Kakeru Ninomiya,Ralph Ugalino,Koki Itamoto,Zhong Yin,Hisao Kiuchi,Yoshihisa Harada,Hideyuki Magara,Kenji Tsuda,Masami Terauchi,Toshiyuki Yokoi,and Maiko Nishibori
Journal of the American Chemical Society  Published: May 19, 2026
DOI:https://doi.org/10.1021/jacs.6c03877

Abstract

Understanding how ordered crystals emerge from disordered precursors is a grand challenge in materials science. Resolving this question is critical for tailoring the properties of network materials, particularly zeolitic silicates, which are indispensable in energy and environmental catalysis. This challenge has been particularly acute as the key three-dimensional (3D) ordering of the silicate network has remained experimentally inaccessible. However, detailed knowledge of crystallization would enable tailoring of key properties for improved applications. Here, we provide direct observation of this process using O 1s X-ray emission spectroscopy (XES) as a spectroscopic ruler for the 3D network geometry. Supported by ab initio simulations, our results reveal the systematic evolution of the O–Si–O–Si torsion angles during the crystallization of an MWW-type zeolite.

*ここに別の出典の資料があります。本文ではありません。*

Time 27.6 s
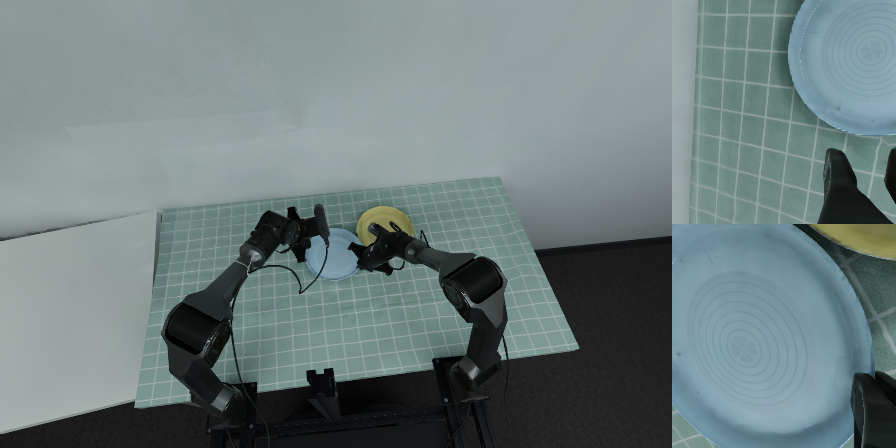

We discovered that the progressive ordering of these angles into a staggered conformation is a decisive early-stage event that precedes the formation of the crystalline framework. This work establishes O 1s XES as a powerful tool for probing local network topology, enabling quantitative access to key geometric parameters of 3D silicate networks, including bond distances, bond angles, and torsion angles. This reveals a fundamental principle: topological ordering is a distinct, precursorial event that occurs prior to the emergence of long-range crystalline order. This “topology-first” insight fundamentally advances the rational design of zeolites and other complex network materials with atomic-level precision.